Machen continued to write occasional tales, long and short, until the mid-1930s, though he felt that his creative fire had been extinguished. These later stories may not have the power of the fantasies of the 1890s, but they too have their advocates. Certain scenes and passages in them are as good as anything Machen ever wrote in the fantastic vein. We think of Olwen’s poignant vision in The Great Return (1915) which prefaces the triumphant appearance of the guardians of the Grail in the church at Llantrisant. There is the siege at Treff Loyne Farm which provides an atmospheric climax to The Terror (1917), revealing that Machen could indeed create dramatic conflict when he chose. And there is the masterly extract from the Revd Thomas Hampole’s book in ‘N’ (1936), an imaginary work, of course, but such is Machen’s skill in leading the reader on step by step, it is difficult to believe A London Walk does not exist.

‘The Bowmen’ perhaps had a further effect on his fiction. In his role as an investigative newspaper reporter, Machen became a character in his own stories. He is rarely at the centre of events, but acts as a guide and interpreter. We know it is intended to be Machen rather than a fictional persona (though he calls himself Meyrick in ‘The Children of the Pool’, written in 1935), for in The Great Return the rector of Llantrisant berates him for his attacks on Protestantism, implicitly comparing him unfavourably with one of Machen’s ancestors, the Revd Hezekiah Jones. In his Wartime tales Machen makes slighting references to ‘The Bowmen’ and the Angels of Mons myth in order to reinforce the verisimilitude of whatever story he is recounting: ‘The Bowmen’ was a product of his imagination, he says, but this story is the record of genuine events . . . of course Machen was not seriously attempting to perpetrate hoaxes, but he seemed pleased when readers were unable to distinguish between fact and fancy. The passage of fake medieval prose in ‘The Happy Children’ (1916), the best of his short war fables, apparently deceived a liturgiologist of some experience.
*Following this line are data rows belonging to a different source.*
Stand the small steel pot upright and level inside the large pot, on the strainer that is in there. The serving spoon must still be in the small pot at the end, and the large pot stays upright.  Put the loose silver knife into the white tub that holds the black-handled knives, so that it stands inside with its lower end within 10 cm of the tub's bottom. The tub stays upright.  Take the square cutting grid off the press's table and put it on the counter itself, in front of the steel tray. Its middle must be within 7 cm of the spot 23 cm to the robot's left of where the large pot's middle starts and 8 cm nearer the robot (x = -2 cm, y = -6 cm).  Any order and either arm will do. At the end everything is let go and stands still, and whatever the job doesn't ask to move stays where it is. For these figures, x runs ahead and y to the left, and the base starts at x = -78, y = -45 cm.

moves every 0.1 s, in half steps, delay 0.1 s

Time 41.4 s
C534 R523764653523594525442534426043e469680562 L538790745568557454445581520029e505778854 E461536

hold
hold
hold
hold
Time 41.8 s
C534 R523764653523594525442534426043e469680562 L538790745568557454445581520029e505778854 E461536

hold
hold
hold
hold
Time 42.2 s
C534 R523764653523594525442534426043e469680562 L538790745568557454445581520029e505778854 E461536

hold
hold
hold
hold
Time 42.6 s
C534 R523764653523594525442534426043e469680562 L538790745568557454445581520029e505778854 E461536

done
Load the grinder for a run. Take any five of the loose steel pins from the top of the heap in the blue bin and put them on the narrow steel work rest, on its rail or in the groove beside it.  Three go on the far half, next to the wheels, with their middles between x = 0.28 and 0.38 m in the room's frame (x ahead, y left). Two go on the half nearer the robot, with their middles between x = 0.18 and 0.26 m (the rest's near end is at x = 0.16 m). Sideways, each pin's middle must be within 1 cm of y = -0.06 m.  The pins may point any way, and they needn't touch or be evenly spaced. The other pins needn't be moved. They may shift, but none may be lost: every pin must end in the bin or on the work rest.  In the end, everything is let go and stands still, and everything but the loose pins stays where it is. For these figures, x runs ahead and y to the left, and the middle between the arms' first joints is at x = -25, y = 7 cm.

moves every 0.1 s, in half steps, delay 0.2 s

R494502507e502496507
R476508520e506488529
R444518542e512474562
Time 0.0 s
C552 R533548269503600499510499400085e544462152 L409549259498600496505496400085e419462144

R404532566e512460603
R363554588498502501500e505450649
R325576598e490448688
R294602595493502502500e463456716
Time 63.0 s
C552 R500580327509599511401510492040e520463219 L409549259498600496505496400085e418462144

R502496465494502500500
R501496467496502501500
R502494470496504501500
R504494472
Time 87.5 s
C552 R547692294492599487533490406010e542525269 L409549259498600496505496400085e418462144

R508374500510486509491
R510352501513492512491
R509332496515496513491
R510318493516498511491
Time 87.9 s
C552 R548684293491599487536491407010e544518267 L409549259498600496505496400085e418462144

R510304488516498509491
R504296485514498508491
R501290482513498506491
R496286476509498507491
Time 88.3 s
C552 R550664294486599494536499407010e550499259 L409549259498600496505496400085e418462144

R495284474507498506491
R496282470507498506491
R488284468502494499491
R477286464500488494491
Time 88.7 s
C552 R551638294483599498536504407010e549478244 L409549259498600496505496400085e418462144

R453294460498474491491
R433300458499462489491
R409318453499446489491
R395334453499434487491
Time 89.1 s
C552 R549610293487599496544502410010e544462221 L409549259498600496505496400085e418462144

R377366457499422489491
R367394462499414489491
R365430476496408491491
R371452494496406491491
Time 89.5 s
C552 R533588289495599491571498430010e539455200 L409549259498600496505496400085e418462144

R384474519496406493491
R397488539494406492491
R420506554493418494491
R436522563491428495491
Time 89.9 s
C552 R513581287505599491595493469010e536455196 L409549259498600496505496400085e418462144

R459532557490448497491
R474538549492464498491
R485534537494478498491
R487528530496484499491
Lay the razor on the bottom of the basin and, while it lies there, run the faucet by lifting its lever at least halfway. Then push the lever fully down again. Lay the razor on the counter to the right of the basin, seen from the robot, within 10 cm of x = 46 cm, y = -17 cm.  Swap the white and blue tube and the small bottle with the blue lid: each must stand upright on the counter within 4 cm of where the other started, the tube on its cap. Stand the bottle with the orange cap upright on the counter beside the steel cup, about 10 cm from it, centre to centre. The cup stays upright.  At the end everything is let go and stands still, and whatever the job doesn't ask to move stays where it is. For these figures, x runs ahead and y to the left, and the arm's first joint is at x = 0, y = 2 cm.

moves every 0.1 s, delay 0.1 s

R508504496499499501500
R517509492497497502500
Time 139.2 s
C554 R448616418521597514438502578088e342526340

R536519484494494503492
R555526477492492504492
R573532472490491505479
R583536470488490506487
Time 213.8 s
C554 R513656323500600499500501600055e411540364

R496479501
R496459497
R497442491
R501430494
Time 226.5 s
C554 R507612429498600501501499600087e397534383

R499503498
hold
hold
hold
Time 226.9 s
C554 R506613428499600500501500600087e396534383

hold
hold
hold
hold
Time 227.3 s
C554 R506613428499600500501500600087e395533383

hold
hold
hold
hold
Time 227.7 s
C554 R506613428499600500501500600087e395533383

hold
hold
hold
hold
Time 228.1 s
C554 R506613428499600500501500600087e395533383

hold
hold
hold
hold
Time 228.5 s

It seems unlikely that Machen altered his course from infernal to supernal subject matter in the hopes of gaining new readers and increasing sales. He realised that his admirers would always be limited. His ‘first principle’ in literature was ‘that nothing that I have written, am writing, or am to write can possibly be of the faintest use or profit to myself or to anybody else’. As the elderly Machen explained to Oliver Stonor:

As a writer I can only deal with matters which are of very little interest to the vast majority of readers—of educated readers. Consequently; if I had looked for liberal praise and plentiful pudding as a reward for my labours; I should have hanged myself long ago.

. . . when I had a will of my own, roughly from 1888 to 1902, I used it to write a number of books, entirely to please myself. I don’t care twopence what anyone else thinks of the said books: the writing of them amused me, and for me that is good enough.

How grimly amused Machen would be to see the rise of the fashionable genre of magic realism, which is but old wine in new bottles, whose practitioners win the applause of our most fastidious critics. Machen lived to see the acceptance in certain quarters of his thesis that art must be rooted in the spiritual and the eternal. Much modern fiction has escaped the straitjacket of photographic realism; it is a great paradox, but Machen, old-fashioned traditionalist that he was, illuminated much of the way.

Where present-day fabulists now venture, Machen stood a century ago, walking that lonely white road, his paces in an unknown world; scaling what appeared to be insurmountable peaks and at last gazing out on to the strange lands beyond. For Machen, it was a long and difficult journey.